The source of gas (notably hydrogen) may comprise at least one of the following: one or more tanks of pressurized gas, notably several tanks connected in parallel for cascade filling, a compressor, a source of liquefied gas and a vaporizer, and/or any other appropriate source of pressurized gas.

The downstream end 8 comprises for example at least one flexible hose, the terminal end of which comprises a coupling, preferably a quick coupling, allowing it to be connected in a sealed manner to the inlet of a tank 2 or of a filling circuit for filling a tank 2 (notably of a vehicle).

The filling pipe 4 comprising a flow meter 9 and at least one downstream isolation valve 6 positioned between the flow meter 9 and the downstream end 8 of the filling pipe 4. The isolation valve 6 is preferably an operated valve 6 controlled in such a way as to allow a step of transferring gas from the source 5 to the tank 2 when this valve is open.

The flow meter 9 is preferably of the Coriolis-effect type and is configured to measure the transferred quantity of gas and to generate a corresponding (preferably electrical) signal.

The station 1 comprises an electronic data processing and storage device 12, comprising for example a microprocessor and/or a computer. This electronic device 12 is configured to receive the signal from the flow meter 9 and to generate a signal indicating the corrected quantity of gas transferred which is obtained by reducing or increasing, by a determined corrective quantity, the measured quantity of gas transferred, as measured by the flow meter 9 during transfer.

For preference, the electronic device 12 can be configured to control all or some of the valves 6, 10 or components of the station and/or to receive pressure 15 and/or temperature measurements taken by one or more sensor(s) in the filling circuit 4 (upstream and/or downstream of the downstream isolation valve 6. In particular, the electronic device 12 may preferably be configured to control the transfer of gas to the tank 2 (control the flow rate and/or the sources . . . ) according to a predetermined flow rate (fixed and/or variable pressure gradient).

In addition, the electronic device 12 may comprise or be associated with a man-machine interface comprising, for example, a display 13 and/or a payment terminal 14 and/or an input and/or identification member. The electronic device 12 may comprise wireless communication members for transmitting or receiving these data and/or other data. In particular, all or part of the data storage and/or computing and/or display and/or invoicing means may be sited away from the station or duplicates sited remotely (via the Internet or local network and using, for example, mobile telephone applications).

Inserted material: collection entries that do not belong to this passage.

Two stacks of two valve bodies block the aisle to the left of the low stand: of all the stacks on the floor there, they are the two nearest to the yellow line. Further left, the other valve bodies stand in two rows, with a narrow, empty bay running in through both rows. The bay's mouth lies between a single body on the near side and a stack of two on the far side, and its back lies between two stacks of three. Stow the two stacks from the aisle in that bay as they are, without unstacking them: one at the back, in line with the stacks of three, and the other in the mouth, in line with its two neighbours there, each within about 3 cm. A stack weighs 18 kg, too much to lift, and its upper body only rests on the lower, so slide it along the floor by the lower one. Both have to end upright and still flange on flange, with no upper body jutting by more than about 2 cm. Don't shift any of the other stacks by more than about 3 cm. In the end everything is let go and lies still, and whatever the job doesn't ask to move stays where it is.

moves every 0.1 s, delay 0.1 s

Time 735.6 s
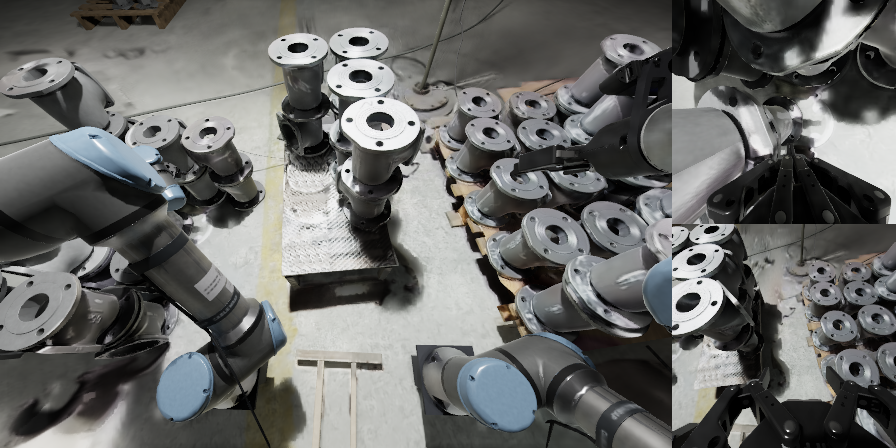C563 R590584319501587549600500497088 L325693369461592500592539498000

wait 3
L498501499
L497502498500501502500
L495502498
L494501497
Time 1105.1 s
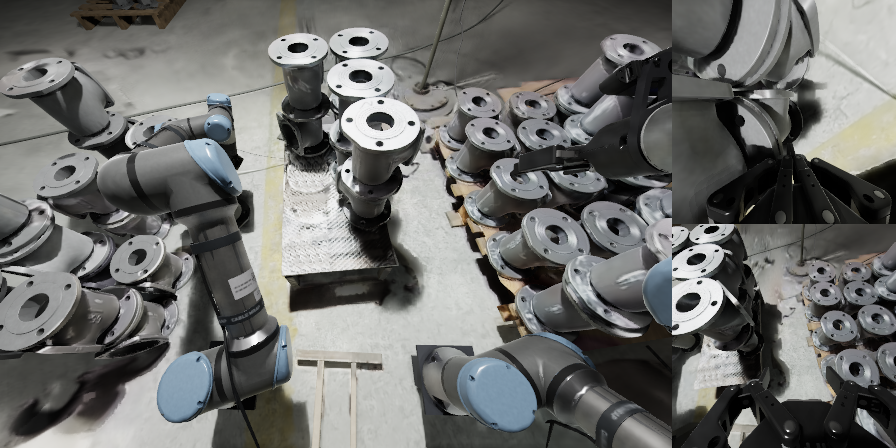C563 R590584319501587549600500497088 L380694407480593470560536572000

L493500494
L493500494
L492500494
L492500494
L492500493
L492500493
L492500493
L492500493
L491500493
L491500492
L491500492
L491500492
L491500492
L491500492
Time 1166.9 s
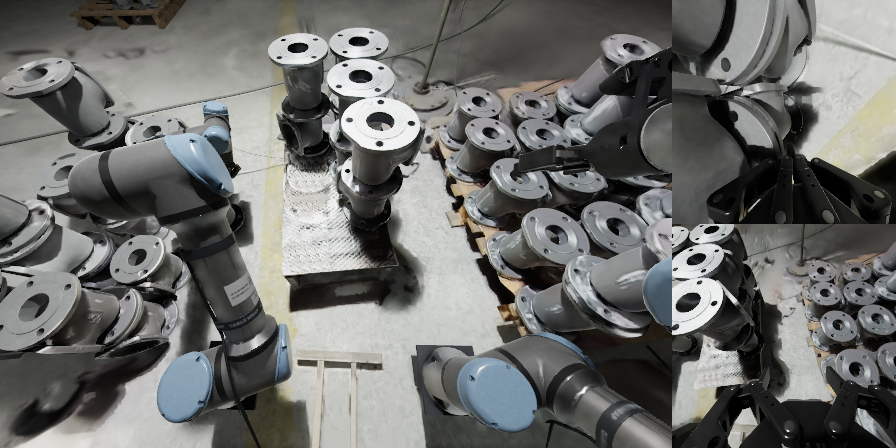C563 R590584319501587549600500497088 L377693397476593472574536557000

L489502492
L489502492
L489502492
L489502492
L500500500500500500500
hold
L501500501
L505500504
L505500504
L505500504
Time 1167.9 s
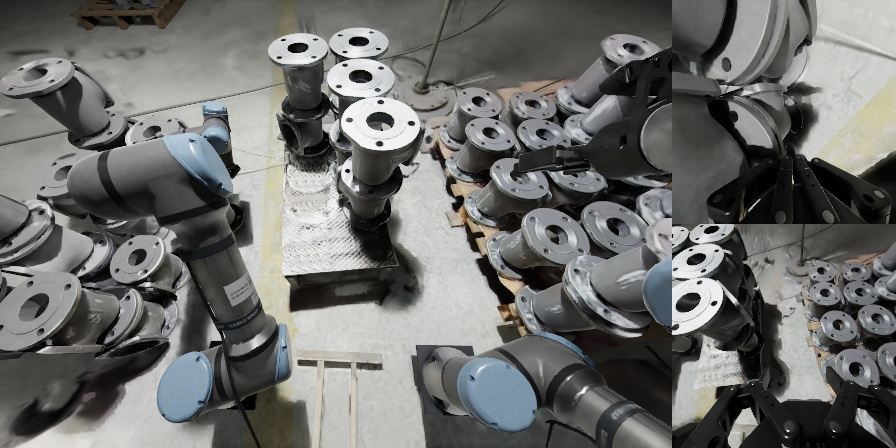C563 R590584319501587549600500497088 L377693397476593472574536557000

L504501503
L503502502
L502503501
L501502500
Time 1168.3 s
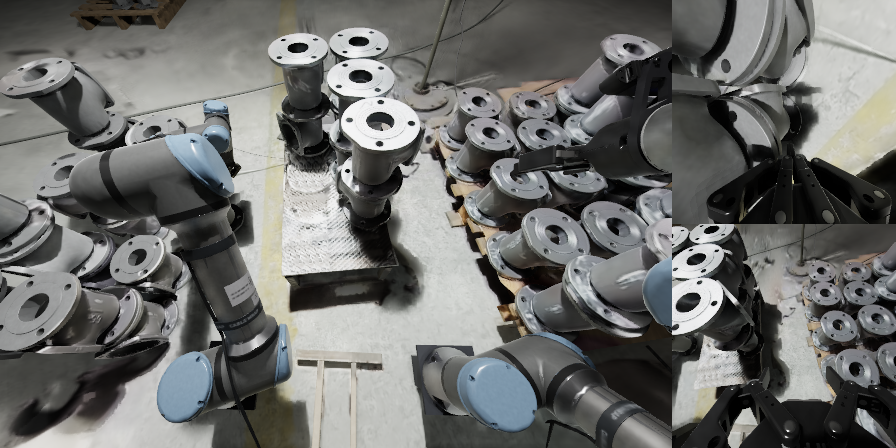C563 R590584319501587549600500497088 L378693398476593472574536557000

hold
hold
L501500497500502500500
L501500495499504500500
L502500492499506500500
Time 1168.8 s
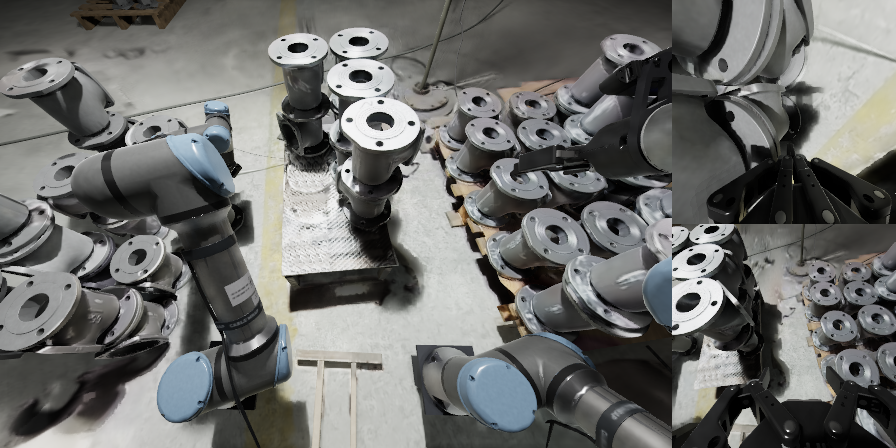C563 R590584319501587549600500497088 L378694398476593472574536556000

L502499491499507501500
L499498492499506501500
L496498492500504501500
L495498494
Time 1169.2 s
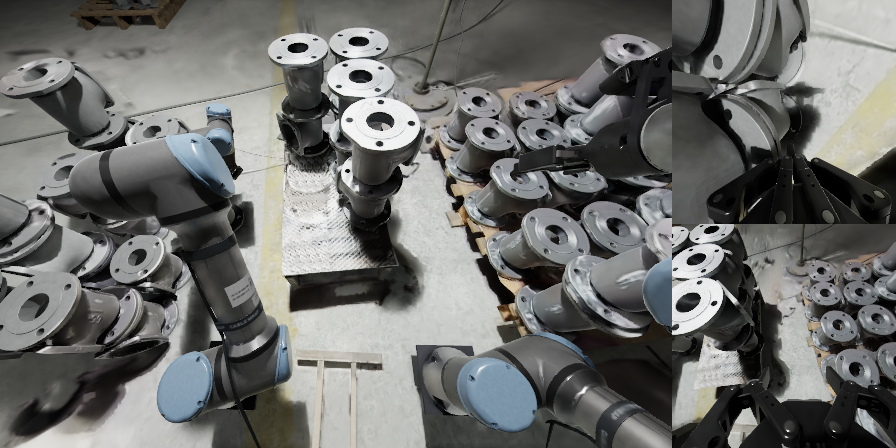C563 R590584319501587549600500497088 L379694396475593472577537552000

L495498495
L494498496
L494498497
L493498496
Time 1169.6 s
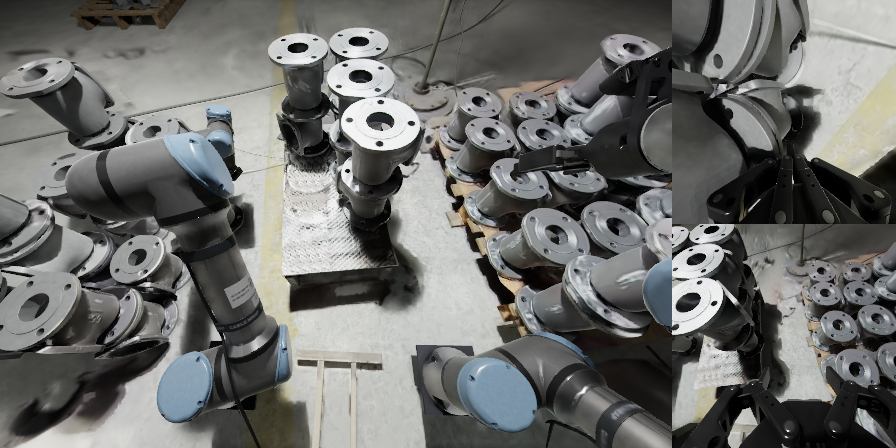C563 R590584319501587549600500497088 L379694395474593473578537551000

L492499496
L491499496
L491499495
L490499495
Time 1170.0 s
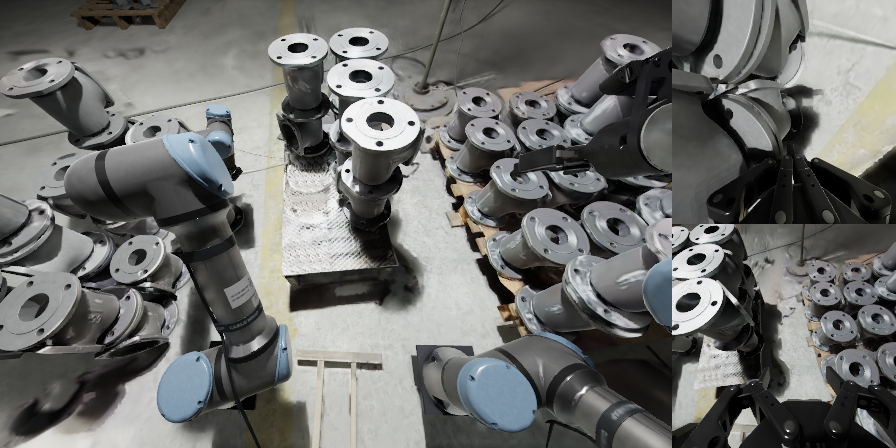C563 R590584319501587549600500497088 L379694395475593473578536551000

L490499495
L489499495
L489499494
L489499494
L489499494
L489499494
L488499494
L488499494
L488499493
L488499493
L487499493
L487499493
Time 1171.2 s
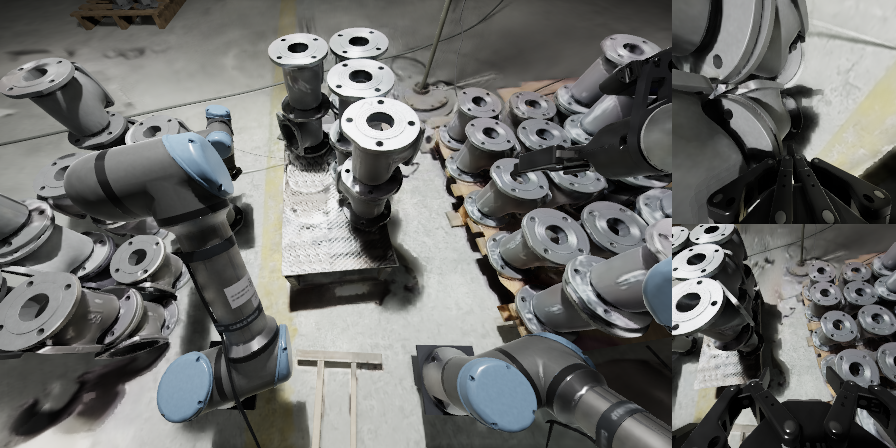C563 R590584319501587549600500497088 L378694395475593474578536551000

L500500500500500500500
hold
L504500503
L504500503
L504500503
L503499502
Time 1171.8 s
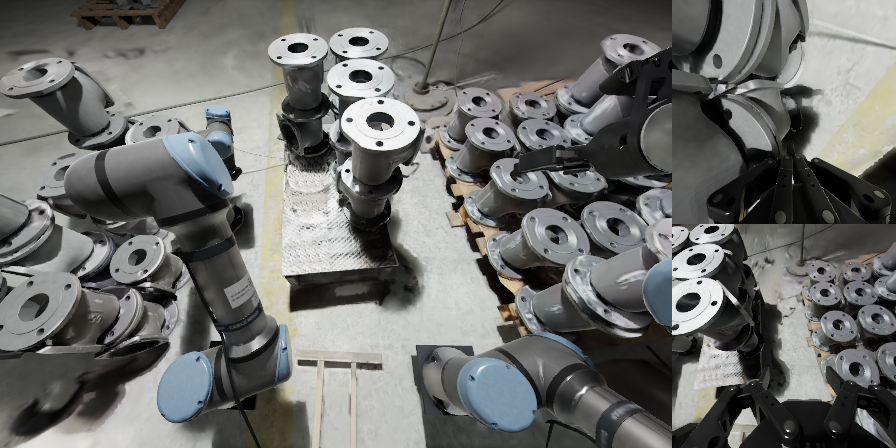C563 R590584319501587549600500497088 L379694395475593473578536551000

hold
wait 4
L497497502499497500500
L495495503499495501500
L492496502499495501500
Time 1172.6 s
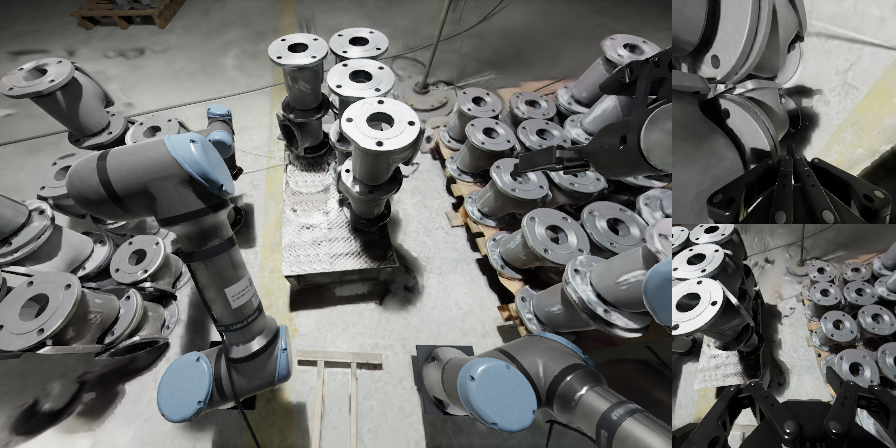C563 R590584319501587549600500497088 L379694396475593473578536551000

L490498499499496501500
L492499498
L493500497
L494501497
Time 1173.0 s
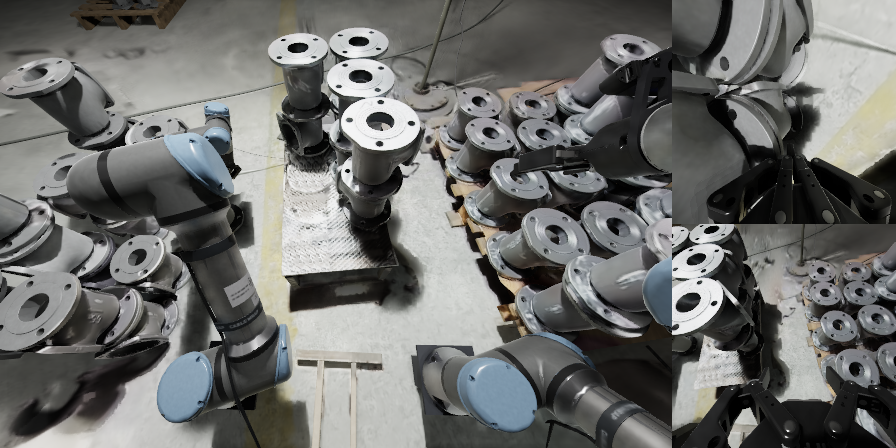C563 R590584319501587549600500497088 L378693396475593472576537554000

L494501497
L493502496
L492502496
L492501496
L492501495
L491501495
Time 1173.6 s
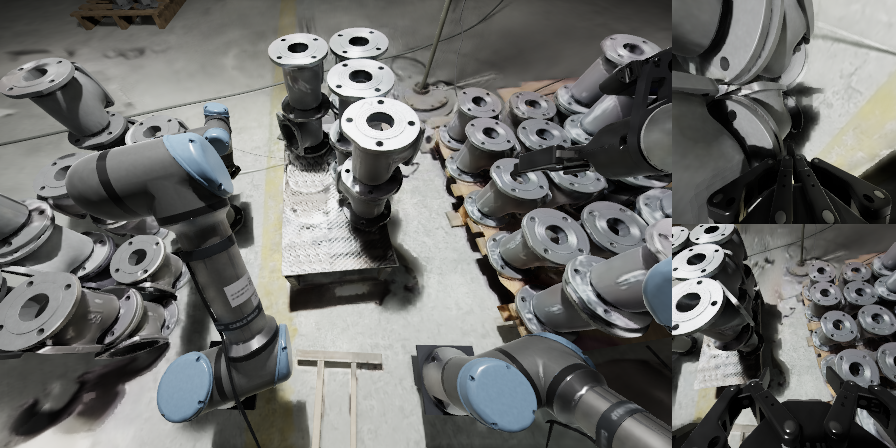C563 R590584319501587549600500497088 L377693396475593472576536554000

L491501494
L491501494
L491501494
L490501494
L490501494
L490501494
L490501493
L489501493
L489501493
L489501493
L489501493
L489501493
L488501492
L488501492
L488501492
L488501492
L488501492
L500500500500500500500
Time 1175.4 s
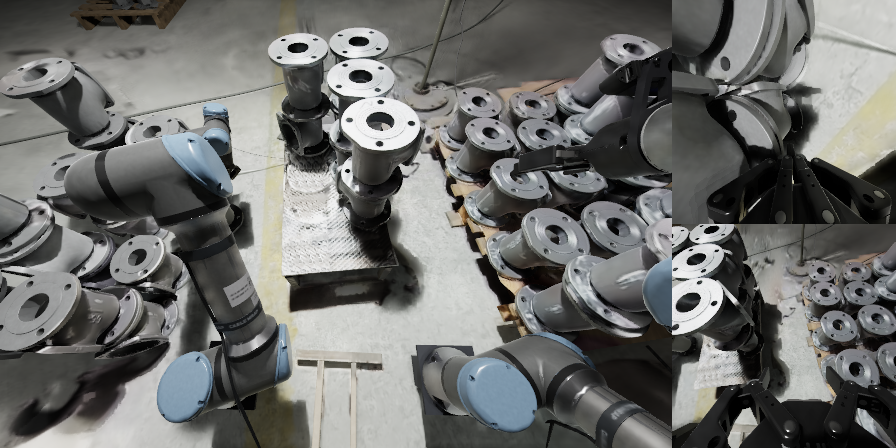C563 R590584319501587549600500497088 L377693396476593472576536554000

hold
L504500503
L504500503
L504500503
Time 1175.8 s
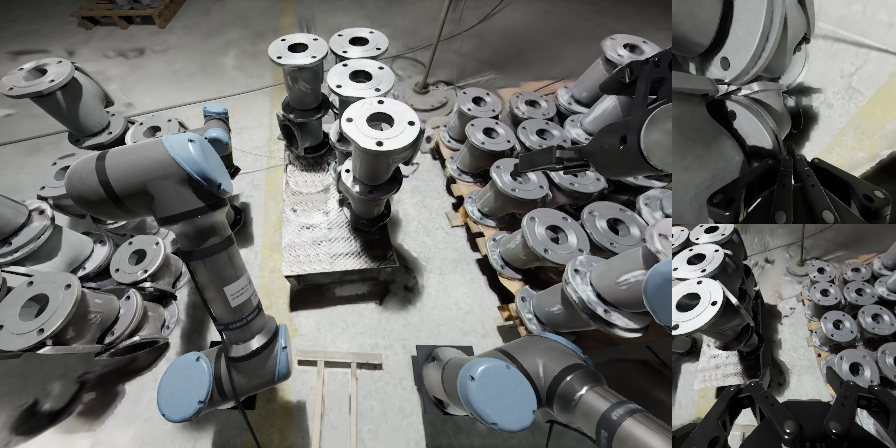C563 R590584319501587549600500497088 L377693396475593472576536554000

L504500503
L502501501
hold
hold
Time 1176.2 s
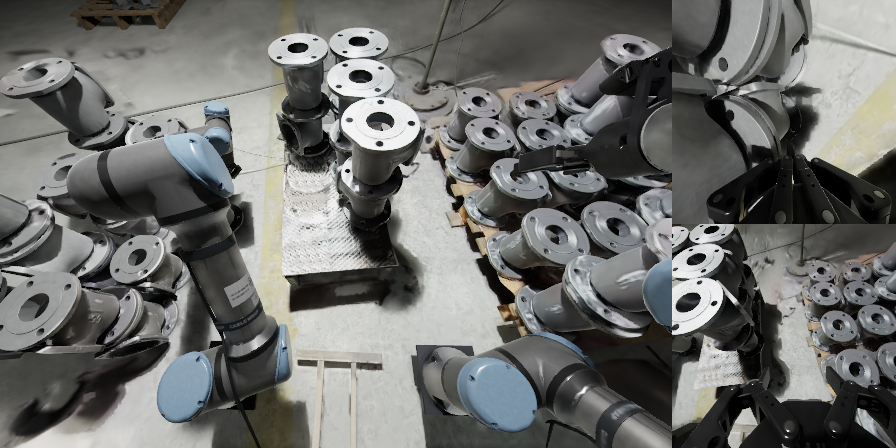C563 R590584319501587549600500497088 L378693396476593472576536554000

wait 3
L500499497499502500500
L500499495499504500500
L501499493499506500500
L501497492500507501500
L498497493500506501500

As illustrated, the filling pipe 4 also preferably further comprises a purge valve 10 situated downstream of the downstream isolation valve 6.

The purge valve 10 is preferably controlled in such a way as to discharge to outside the filling pipe 4 at least some of the pressurized gas trapped in the downstream part of the filling pipe 4 after a transfer step (at the end of a filling operation). The purge gas is discharged into the atmosphere or into a recovery zone 20.

By reducing or increasing, by a corrective quantity, the measured quantity of gas transferred as measured by the flow meter 9 during the transfer step it is thus possible to display and/or to charge the user for a quantity of gas which is closer or equal to the quantity of gas actually transferred into the tank 2.

For preference, the flow meter 5 is of the type that generates electrical signals in the form of successive pulses each one corresponding to a measured elementary quantity of gas (for example one gram or three grams or “x” grams per pulse). What that means to say is that, each time the flow meter measures the passage of a quantity (for example one gram) of gas, it emits a pulse. The flow rate corresponds to the number of pulses per unit time (for example a certain number of grams of gas per minute).

The generation of a signal indicating the corrected quantity of gas transferred may be obtained by a step of modifying at least one of the following: the value of the elementary quantity of gas corresponding to a pulse generated by the flow meter 5 and/or the number of pulses generated by the flow meter 5 and/or the frequency with which the pulses generated by the flow meter 5 are emitted and/or the number of pulses counted from the pulses generated by the flow meter 5.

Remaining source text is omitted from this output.